Dear Subread developers,
I am analyzing RNA sequencing data from ribo-depleted RNA samples generated using 150 bp paired-end, stranded sequencing. Reads were aligned to the human reference genome GRCh38 (Ensembl release 115) using STAR, with more than 95 percent of reads successfully aligned. I then quantified gene expression using featureCounts with the corresponding Ensembl GTF (release 115).

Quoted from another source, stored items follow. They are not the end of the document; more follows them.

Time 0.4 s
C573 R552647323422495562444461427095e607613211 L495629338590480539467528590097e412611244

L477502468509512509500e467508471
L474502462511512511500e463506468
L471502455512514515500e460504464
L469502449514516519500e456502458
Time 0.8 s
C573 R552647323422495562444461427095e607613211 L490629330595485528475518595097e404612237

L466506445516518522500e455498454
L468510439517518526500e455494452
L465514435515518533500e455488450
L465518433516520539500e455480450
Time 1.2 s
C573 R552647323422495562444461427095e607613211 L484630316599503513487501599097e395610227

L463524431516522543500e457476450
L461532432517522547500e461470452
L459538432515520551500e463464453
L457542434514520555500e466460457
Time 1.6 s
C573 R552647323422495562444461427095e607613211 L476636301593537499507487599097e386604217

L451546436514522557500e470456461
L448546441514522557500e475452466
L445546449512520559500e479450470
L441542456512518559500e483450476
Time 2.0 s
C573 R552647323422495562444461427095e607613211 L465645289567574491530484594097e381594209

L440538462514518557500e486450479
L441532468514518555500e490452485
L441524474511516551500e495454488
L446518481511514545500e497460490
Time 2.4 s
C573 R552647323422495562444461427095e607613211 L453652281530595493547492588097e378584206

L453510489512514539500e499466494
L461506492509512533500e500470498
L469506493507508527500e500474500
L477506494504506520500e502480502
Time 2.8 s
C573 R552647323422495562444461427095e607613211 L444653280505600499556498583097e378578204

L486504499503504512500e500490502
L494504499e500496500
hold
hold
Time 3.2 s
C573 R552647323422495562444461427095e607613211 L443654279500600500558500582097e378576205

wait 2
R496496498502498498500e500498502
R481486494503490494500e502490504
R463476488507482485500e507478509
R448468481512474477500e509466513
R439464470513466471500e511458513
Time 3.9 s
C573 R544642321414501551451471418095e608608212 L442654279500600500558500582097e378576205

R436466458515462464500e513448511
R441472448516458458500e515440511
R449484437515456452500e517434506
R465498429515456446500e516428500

When running featureCounts with -t exon -g gene_id, approximately 20 to 30 percent of the aligned reads are assigned, which is expected given that this setting effectively quantifies mature (exonic) RNA only. In contrast, when using -t gene -g gene_id, the proportion of assigned reads increases to about 70 to 85 percent, consistent with aggregation across the full gene body, including intronic and other non exonic regions present in ribo-depleted libraries.
However, I observe an unexpected behavior: for some genes that have non-zero counts across all samples when using -t exon, the corresponding counts are zero when using -t gene. Intuitively, I would expect these genes to retain at least the same counts (or even higher counts) when switching from exon-level to gene-level features, not to drop to zero.
Is there a plausible explanation for this behavior?
Thanks in advance for your help.
Best regards.
Have you told featureCounts to do strand-specific counting?
As pointed out by Frances Turner, you can lose reads if they overlap the gene bodies of more than one gene. Such overlaps are increased if you consider full gene bodies, but are greatly reduced if strand is taken into account. Most overlapping genes are on opposite strands.